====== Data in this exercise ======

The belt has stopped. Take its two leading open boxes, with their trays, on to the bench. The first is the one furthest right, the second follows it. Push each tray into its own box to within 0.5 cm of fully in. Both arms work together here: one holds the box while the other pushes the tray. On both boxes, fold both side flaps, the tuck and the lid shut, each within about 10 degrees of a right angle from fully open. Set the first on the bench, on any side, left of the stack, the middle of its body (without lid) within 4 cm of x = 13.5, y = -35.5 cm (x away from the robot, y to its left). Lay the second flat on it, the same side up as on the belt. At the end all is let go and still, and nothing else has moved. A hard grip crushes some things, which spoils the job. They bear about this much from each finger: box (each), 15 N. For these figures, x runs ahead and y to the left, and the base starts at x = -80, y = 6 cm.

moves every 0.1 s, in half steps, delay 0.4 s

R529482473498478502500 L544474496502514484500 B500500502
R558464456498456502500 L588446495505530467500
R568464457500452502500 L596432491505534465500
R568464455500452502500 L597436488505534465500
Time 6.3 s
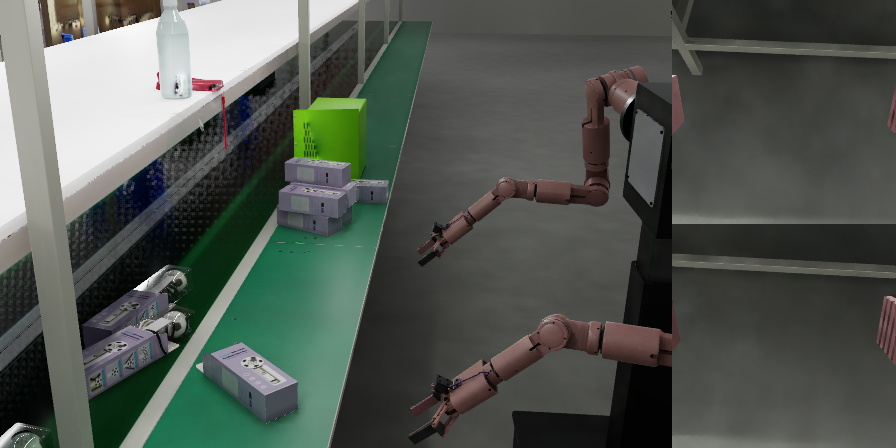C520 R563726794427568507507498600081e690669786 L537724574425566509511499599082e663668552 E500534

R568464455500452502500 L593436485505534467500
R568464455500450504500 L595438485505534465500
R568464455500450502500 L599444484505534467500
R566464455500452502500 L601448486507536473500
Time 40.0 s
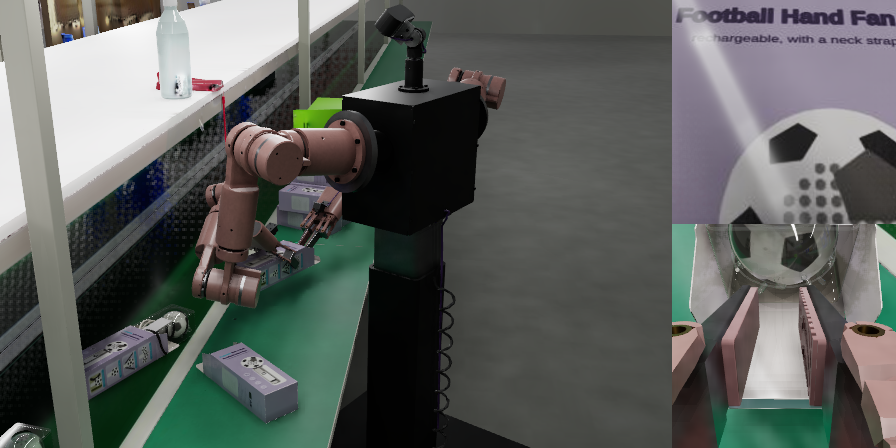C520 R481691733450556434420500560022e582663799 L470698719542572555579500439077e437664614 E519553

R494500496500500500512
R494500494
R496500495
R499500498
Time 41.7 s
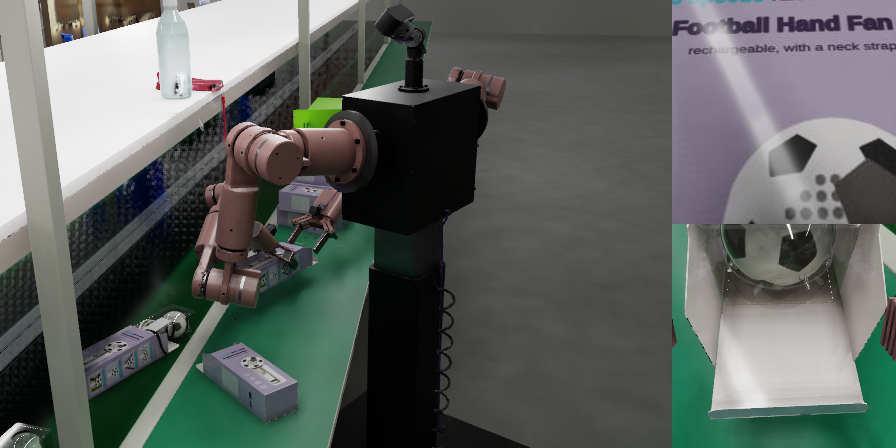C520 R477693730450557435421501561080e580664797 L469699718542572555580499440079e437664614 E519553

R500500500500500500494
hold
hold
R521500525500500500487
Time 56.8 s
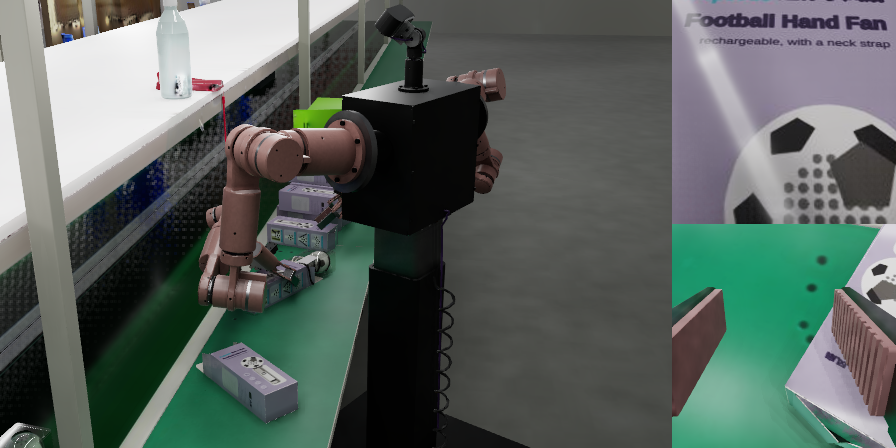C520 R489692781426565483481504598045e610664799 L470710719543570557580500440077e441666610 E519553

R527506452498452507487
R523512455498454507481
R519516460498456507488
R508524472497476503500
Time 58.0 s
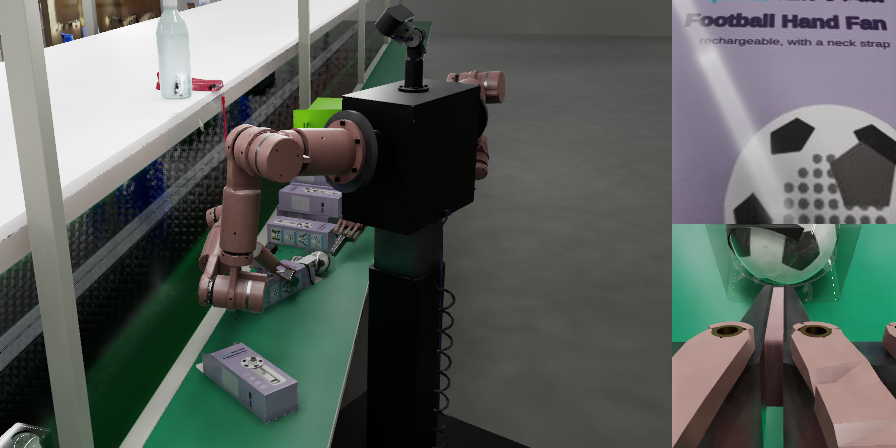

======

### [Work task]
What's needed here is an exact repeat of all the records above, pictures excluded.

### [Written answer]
The belt has stopped. Take its two leading open boxes, with their trays, on to the bench. The first is the one furthest right, the second follows it. Push each tray into its own box to within 0.5 cm of fully in. Both arms work together here: one holds the box while the other pushes the tray. On both boxes, fold both side flaps, the tuck and the lid shut, each within about 10 degrees of a right angle from fully open. Set the first on the bench, on any side, left of the stack, the middle of its body (without lid) within 4 cm of x = 13.5, y = -35.5 cm (x away from the robot, y to its left). Lay the second flat on it, the same side up as on the belt. At the end all is let go and still, and nothing else has moved. A hard grip crushes some things, which spoils the job. They bear about this much from each finger: box (each), 15 N. For these figures, x runs ahead and y to the left, and the base starts at x = -80, y = 6 cm.

moves every 0.1 s, in half steps, delay 0.4 s

R529482473498478502500 L544474496502514484500 B500500502
R558464456498456502500 L588446495505530467500
R568464457500452502500 L596432491505534465500
R568464455500452502500 L597436488505534465500
Time 6.3 s
C520 R563726794427568507507498600081e690669786 L537724574425566509511499599082e663668552 E500534

R568464455500452502500 L593436485505534467500
R568464455500450504500 L595438485505534465500
R568464455500450502500 L599444484505534467500
R566464455500452502500 L601448486507536473500
Time 40.0 s
C520 R481691733450556434420500560022e582663799 L470698719542572555579500439077e437664614 E519553

R494500496500500500512
R494500494
R496500495
R499500498
Time 41.7 s
C520 R477693730450557435421501561080e580664797 L469699718542572555580499440079e437664614 E519553

R500500500500500500494
hold
hold
R521500525500500500487
Time 56.8 s
C520 R489692781426565483481504598045e610664799 L470710719543570557580500440077e441666610 E519553

R527506452498452507487
R523512455498454507481
R519516460498456507488
R508524472497476503500
Time 58.0 s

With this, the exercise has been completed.